Since you want to decouple Functions and Trees you can do this:

#root=RootNode, funcs=Map from Node to function, values=list of inputs
#nodes need isLeaf and children field
def Func(root,funcs,values):
    #check if leaf
    if root.isLeaf:
        #removes value from list
        val=values.pop(0)
        #returns function of root
        #(can be identity if you just want to input values)
        return funcs[root](val)

    #else we do a recursive iteration:
    else:
        nextVals=[]
        #for each child
        for child in root.children:
            #call this function->DFS for roots, removes values that are used
            nextVals.append(Func(child,funcs,values))
        #unpack list and call function
        return funcs[root](*nextVals)

Here an example:

class Node:
    children=[]
    isLeaf=False

    def __init__(self,isLeaf):
        self.isLeaf=isLeaf

    def add(self,n):
        self.children.append(n)




def Func(root,funcs,values):
    #check if leaf
    if root.isLeaf:
        #removes value from list
        val=values.pop(0)
        #returns function of root
        #(can be identity if you just want to input values)
        return funcs[root](val)

    #else we do a recursive iteration:
    else:
        nextVals=[]
        #for each child
        for child in root.children:
            #call this function->DFS for roots, removes values that are used
            nextVals.append(Func(child,funcs,values))
        #unpack list and call function
        return funcs[root](*nextVals)


def sum3(a,b,c):
    return a+b+c


import math

funcMap={}
funcMap[root]=sum3

root=Node(False)
layer1=[Node(True) for i in range(3)]
for i in range(3):
    root.add(layer1[i])
    funcMap[layer1[i]]=math.sin




print Func(root,funcMap,[1,2,3])
print math.sin(1)+math.sin(2)+math.sin(3)

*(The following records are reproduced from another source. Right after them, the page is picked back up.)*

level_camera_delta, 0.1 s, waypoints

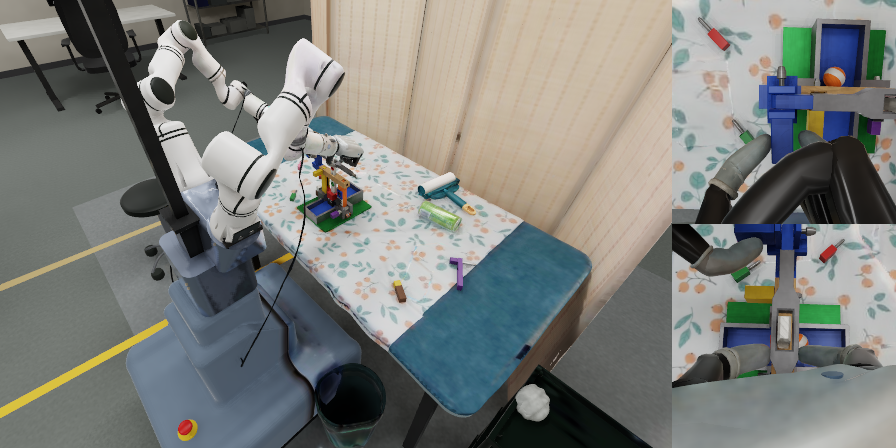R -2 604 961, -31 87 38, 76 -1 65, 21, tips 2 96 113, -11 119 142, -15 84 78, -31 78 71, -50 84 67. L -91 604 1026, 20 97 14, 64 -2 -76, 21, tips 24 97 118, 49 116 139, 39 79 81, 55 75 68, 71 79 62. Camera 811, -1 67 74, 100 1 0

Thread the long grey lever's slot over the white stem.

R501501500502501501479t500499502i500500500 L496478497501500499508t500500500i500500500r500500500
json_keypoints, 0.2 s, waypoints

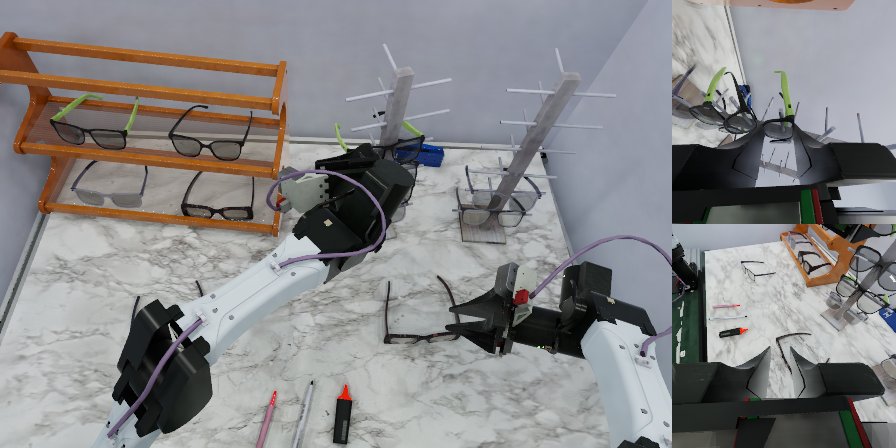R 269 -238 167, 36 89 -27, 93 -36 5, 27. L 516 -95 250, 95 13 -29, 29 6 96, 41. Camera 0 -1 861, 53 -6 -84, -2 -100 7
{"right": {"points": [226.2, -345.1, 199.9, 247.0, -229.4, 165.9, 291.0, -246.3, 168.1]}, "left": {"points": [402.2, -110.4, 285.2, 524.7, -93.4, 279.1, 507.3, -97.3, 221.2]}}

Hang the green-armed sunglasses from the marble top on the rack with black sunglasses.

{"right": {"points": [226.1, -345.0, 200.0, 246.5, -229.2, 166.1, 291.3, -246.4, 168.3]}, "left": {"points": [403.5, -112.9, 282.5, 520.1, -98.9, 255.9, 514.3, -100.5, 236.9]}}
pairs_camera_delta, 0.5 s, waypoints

this returns the same value (Using python 2.7)

Answer 5

This would be a good candidate for object-oriented programming (OOP). For example, you could use these three classes

1. Node
2. Leaf
3. Tree

For working with tree structures, recursive methods are usually easier.

Alternatively, you can also directly build recursive structure by embedding tuples within tuples. For example

n1 = ( 'L', 'e0' )
n2 = ( 'L', 'e1' )
n3 = ( 'L', 'e2' )
n4 = ( 'N', 'c0', n1, n2, n3 )
n5 = ( 'N', 'b0', n4 )

This is not your complete tree, but it can be easily expanded. Just use print (n5) to see the result.

This is not the only way, there could be variations. For each tuple, the first item is a letter specifying if it is a leaf "L" or a node "N"--this will make it easier for recursive functions. The second item is the name (taken from your drawing). For a node, the other items are the children nodes.

(n.b. I once used the "tuples within tuples" to implement the Huffmann encoding algorithm--it also works with a tree structure).